In recent years, Taiwan authorities have taken steps to encourage a more efficient flow of financial resources and credit. The limit on NTD deposits that a branch of a foreign bank may hold has been lifted. Non-residents are permitted to open NTD bank accounts, though they are subject to capital-flow controls that limit each remittance to USD 100,000. There are no restrictions on residents opening bank accounts overseas. A freeze on new bank branches, designed to encourage consolidation in the banking industry, was removed in 2007, although both foreign and domestic banks still require case-by-case approval to open new branches. In 2013, the FSC lifted a previous requirement that foreign banks merge branch operations into newly opened subsidiaries, thereby allowing them keep both branch and subsidiary operations in Taiwan. Restrictions on capital flows relating to portfolio investment have also been removed. The banking, insurance and securities industries have been liberalized to a certain extent and are open to foreign investment. Since 2012, mainland Chinese banks have been allowed to acquire stakes of Taiwan banks, with a 10 percent ceiling on total mainland investment in a given Taiwan financial institution. Foreign institutional investors currently are allowed to enter Taiwan’s market without restrictions. There is no minimum asset requirement. On-shore foreign investors are subject to annual capital flow limits of USD 5 million for an individual foreign investor and USD 50 million for an unregistered foreign company.

Money and Banking System, Hostile Takeovers

Taiwan has removed legal limits on foreign ownership in most companies listed on the TSE, with the exception of public utilities, power distribution, natural gas, postal service, telecommunications, mass media firms, and air and sea transportation industries. There have been no reports of private or official efforts to restrict the participation of foreign-invested firms in industry standards-setting consortia or organizations.

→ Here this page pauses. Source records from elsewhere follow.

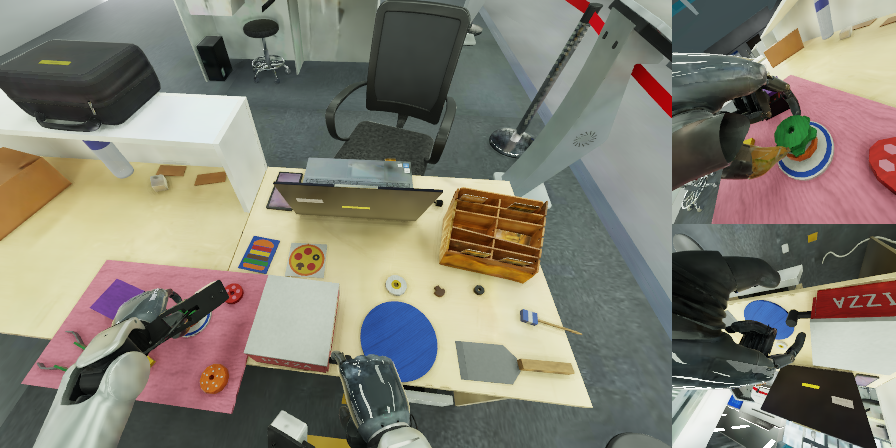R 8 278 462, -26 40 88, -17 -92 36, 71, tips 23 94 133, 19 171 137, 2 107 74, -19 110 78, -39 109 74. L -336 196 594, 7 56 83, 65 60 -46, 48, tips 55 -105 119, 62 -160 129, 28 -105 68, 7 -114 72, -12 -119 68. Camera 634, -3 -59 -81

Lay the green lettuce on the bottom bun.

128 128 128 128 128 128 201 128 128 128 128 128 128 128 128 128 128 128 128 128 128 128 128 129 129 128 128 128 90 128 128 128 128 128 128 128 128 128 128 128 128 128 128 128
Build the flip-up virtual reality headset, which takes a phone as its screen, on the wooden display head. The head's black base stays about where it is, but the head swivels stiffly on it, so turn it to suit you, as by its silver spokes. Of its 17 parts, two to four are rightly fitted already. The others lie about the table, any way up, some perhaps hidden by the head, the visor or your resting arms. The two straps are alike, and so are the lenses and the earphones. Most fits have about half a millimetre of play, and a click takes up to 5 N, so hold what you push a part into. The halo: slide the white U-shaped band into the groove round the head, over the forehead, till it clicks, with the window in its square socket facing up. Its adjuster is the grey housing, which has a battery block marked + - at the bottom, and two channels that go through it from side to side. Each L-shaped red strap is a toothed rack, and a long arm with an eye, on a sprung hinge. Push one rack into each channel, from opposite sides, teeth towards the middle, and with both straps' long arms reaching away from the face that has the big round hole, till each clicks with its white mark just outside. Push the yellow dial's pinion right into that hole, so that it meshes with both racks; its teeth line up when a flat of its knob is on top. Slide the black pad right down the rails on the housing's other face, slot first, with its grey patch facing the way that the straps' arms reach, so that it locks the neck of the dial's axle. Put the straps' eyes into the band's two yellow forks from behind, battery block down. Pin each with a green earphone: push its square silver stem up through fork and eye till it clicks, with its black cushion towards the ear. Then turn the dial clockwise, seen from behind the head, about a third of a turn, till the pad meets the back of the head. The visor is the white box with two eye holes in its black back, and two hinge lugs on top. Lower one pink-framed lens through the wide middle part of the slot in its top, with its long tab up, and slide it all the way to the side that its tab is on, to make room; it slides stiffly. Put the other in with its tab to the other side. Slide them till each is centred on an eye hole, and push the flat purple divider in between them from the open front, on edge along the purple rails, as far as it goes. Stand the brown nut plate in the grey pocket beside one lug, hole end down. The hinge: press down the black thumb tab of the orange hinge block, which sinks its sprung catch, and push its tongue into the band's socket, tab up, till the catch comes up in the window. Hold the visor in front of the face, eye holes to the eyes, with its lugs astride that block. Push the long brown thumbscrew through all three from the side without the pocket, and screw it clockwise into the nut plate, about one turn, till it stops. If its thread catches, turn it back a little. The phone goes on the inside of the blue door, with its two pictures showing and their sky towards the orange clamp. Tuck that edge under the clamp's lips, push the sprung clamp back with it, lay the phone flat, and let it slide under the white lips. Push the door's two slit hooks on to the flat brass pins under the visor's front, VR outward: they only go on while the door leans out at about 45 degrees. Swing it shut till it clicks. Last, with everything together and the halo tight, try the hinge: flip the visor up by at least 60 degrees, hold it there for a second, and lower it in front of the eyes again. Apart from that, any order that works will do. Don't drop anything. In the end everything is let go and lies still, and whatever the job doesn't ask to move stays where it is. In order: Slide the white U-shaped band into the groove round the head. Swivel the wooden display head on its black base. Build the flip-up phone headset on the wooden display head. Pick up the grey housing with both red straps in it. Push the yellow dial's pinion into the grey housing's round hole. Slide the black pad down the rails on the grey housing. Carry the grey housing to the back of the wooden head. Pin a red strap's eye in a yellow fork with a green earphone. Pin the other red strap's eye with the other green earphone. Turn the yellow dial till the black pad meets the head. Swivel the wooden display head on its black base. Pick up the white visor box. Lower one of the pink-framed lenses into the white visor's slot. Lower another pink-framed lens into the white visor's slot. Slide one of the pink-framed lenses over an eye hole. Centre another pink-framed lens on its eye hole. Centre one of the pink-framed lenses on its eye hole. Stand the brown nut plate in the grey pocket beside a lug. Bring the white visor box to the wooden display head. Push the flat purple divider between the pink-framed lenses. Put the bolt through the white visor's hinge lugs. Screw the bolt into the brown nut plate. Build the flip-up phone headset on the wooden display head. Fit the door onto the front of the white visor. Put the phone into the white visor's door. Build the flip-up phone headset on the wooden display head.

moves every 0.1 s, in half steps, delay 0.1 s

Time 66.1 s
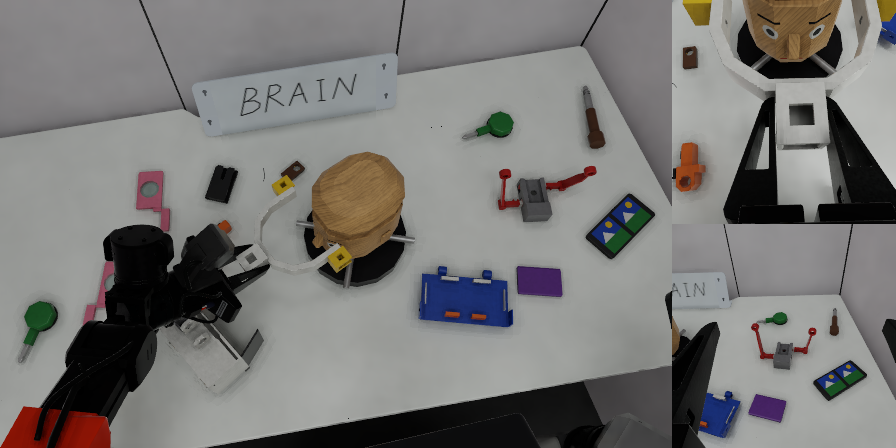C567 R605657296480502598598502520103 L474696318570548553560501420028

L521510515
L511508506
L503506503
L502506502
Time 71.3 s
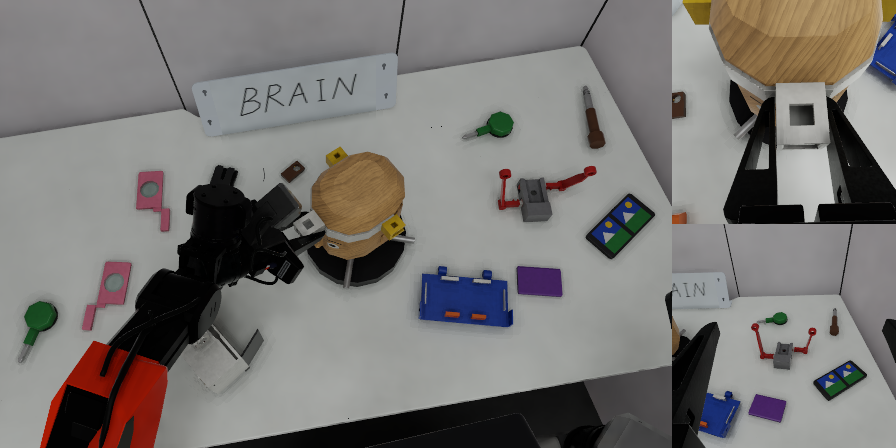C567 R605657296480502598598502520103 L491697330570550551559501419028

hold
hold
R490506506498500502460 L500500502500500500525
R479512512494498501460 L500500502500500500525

Since the mid-1980s, the financial sector has been steadily opening to private investment, although Taiwan continues to tightly regulate its banking system. The market share held by foreign banks was relatively small until 5 foreign banks and 3 foreign private equity funds completed their acquisitions of Taiwan banks in 2007 and 2008. Over the past decade, 9 state-owned banks have been privatized. The only Taiwan-based reinsurance company was privatized in 2002. Banks that have some form of state ownership or control, including the 3 remaining banks wholly owned by the state, dominate Taiwan’s banking sector and hold a market share of nearly 50.4 percent as of December 2014.

10. Competition from State-Owned Enterprises

Taiwan launched privatization programs in 1989 and succeeded in turning over most of its state-owned enterprises (SOEs) to private industries. As of December 2012, Taiwan authorities still controlled 19 SOEs, including official agencies such as the Central Bank, the Bureau of National Health Insurance, and the Export-Import Bank of the ROC, which have no private-sector competitors.

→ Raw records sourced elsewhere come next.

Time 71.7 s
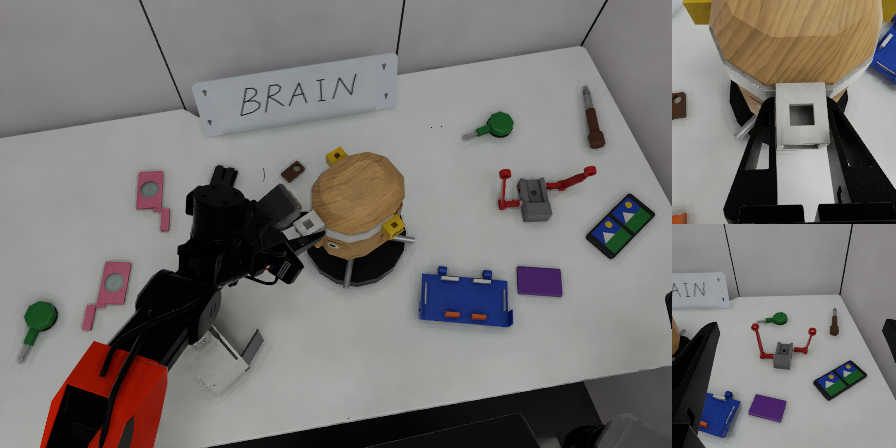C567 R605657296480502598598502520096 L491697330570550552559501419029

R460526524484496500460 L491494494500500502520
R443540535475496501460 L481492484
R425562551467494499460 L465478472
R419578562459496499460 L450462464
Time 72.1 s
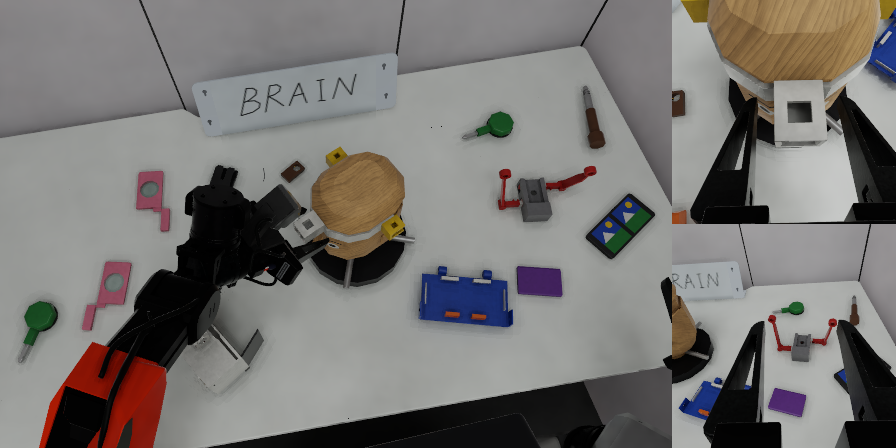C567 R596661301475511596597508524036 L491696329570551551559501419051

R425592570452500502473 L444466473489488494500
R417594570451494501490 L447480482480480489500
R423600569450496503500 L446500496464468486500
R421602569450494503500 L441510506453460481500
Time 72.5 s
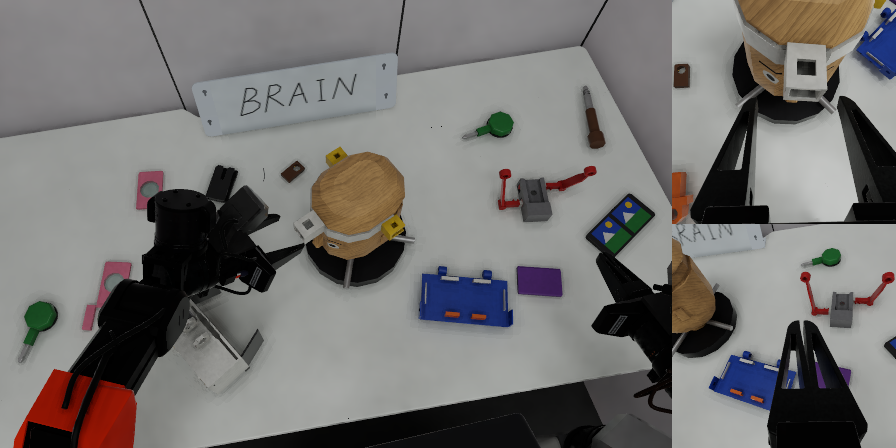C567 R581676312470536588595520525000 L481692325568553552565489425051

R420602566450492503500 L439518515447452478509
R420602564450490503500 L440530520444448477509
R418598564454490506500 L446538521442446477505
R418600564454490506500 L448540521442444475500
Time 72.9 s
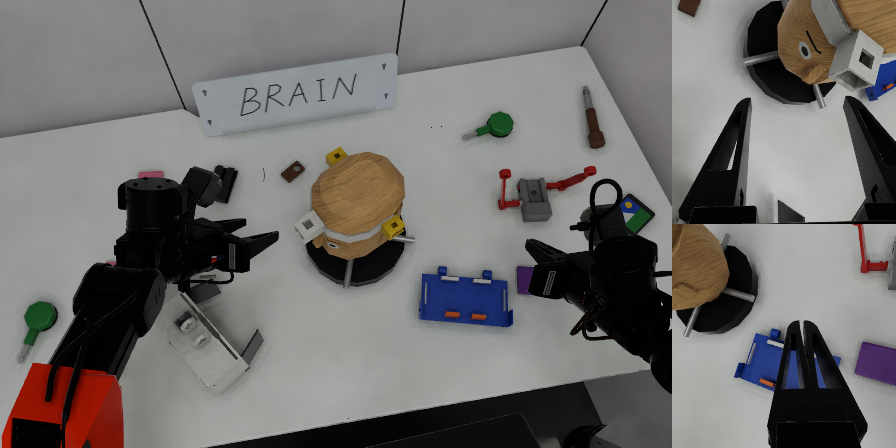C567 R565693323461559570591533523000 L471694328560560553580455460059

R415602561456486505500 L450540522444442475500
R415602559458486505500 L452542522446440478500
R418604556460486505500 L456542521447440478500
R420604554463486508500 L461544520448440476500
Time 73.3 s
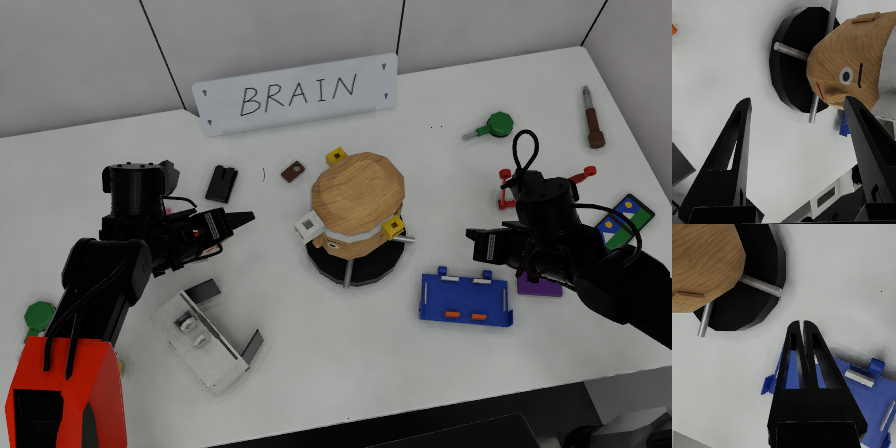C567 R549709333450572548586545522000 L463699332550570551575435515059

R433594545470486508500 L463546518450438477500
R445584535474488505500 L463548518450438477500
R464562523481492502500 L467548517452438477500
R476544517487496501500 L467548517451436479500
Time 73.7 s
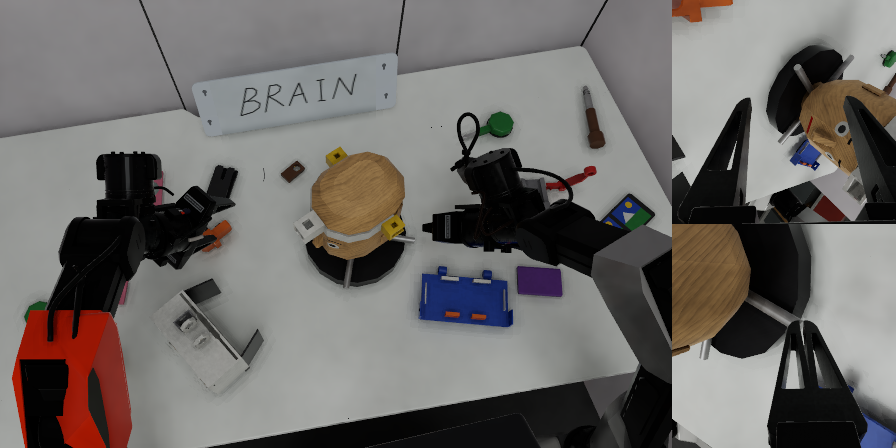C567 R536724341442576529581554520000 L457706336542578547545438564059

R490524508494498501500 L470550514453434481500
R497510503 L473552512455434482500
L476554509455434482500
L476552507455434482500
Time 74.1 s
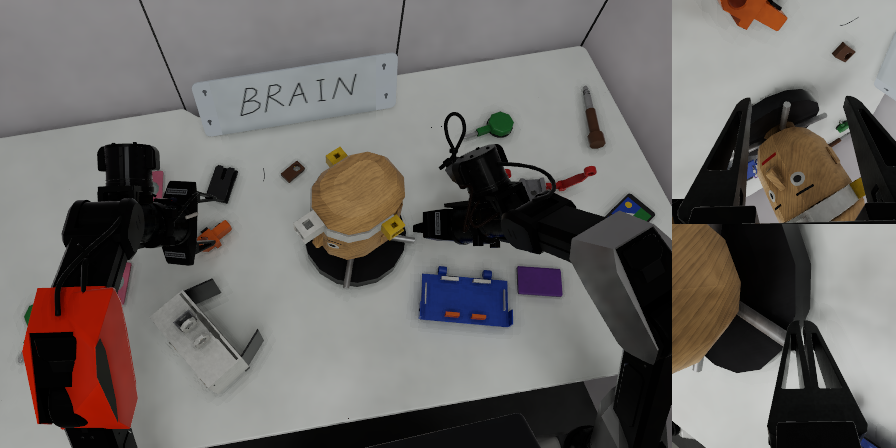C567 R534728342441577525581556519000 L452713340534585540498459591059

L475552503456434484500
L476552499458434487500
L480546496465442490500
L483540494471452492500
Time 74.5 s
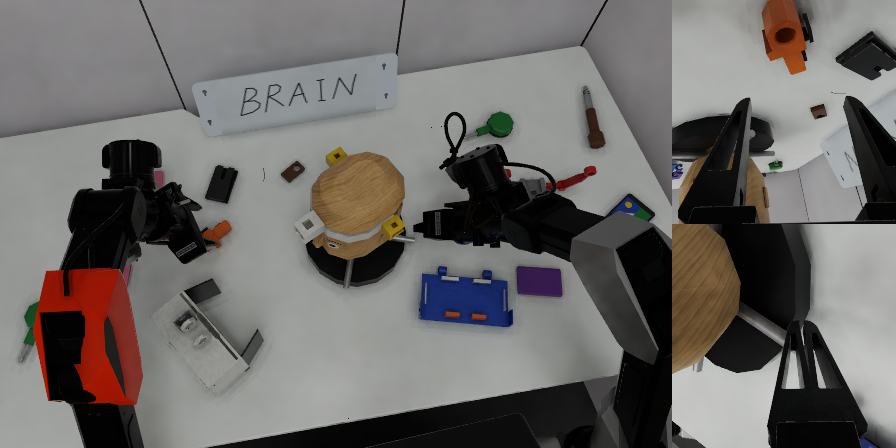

Progress toward privatizing some of the remaining SOEs has stalled since 2007, largely due to opposition from SOE employees. Currently, there is no timetable for privatizing existing SOEs. While limited in number, some of Taiwan's SOEs are large in scale and exert significant influence in their industries. Examples include monopolies such as Taiwan Power Company (Taipower) and Taiwan Water Co., as well as the island's only aerospace product manufacturer, Aerospace Industrial Development Co. (AIDC), and industry giants Chinese Petroleum Co. (CPC), Taiwan Tobacco & Liquor Co., Chunghwa Post Company, Taiwan Sugar Co., Taiwan Railways Administration, Taiwan Financial Holdings, and the Taiwan Land Bank. CPC controls over 70 percent of Taiwan’s gasoline retail market. With the exception of the state monopolies, SOEs compete directly with private companies.

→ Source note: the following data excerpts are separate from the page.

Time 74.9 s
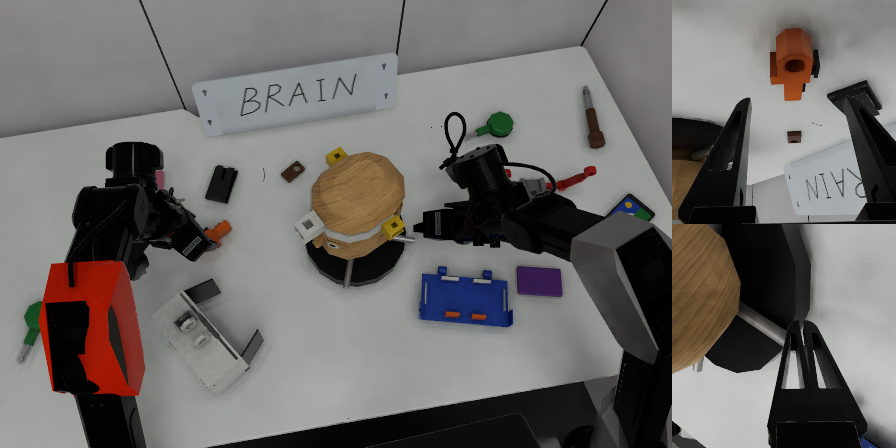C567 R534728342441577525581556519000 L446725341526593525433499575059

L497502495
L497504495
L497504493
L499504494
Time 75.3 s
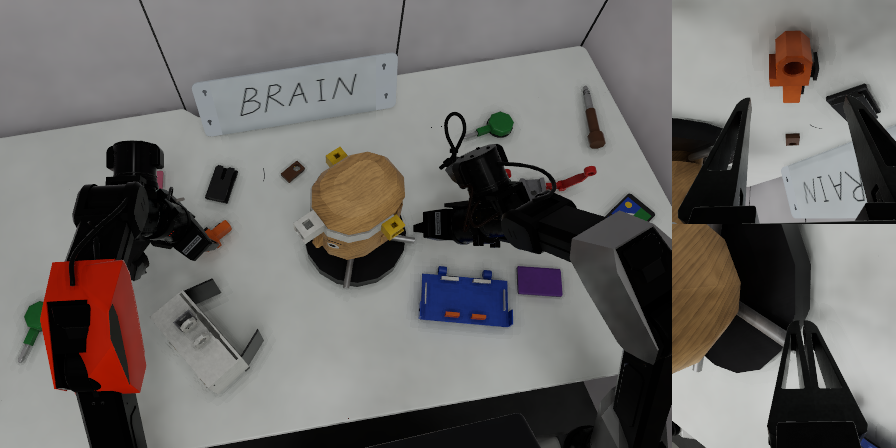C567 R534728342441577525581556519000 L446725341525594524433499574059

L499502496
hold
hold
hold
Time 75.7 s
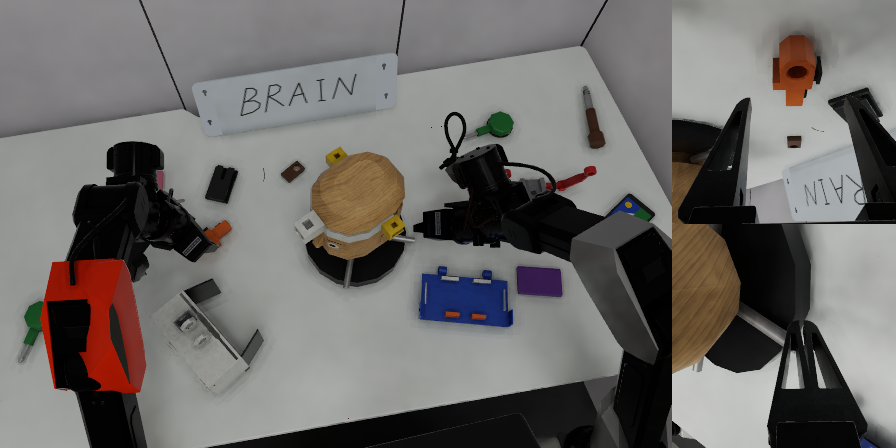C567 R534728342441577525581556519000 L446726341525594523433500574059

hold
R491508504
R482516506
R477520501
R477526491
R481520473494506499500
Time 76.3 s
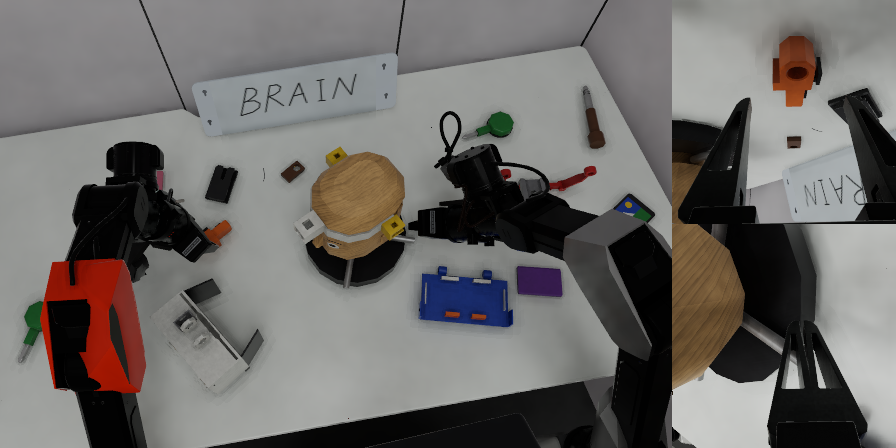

SOEs typically have an independent board of directors, and senior management is not required to report directly to a line minister or consult with authorities before making business decisions, except in rare cases. The authorities, however, can appoint officials to serve in a certain number of board member positions.

The Taiwan authorities hold minority shares and exert some control over some former SOEs that have been privatized, including through managing appointments to the board of directors. These enterprises include Chunghwa Telecom, China Steel, Taiwan Fertilizer Co., Taiyen (Taiwan Salt), China Shipbuilding Co., Yang Ming Marine Transportation Co., as well as some financial institutions.

The Bank of Taiwan, one of Taiwan Financial Holdings Group's wholly owned companies, is the island's largest bank in terms of assets. As of 2014, Taiwan’s four largest banks, which are either wholly owned or controlled government banks, accounted for 29 percent of Taiwan's domestic banks' total assets. Most of these state-affiliated banks are large in scale compared to the purely private financial institutions, and some have been underperforming. In the third quarter of 2014, for example, the return on assets (ROA) for Bank of Taiwan was 0.23 percent, lower than the domestic banks' average ROA of 0.79 percent, according to statistics from the Central Bank.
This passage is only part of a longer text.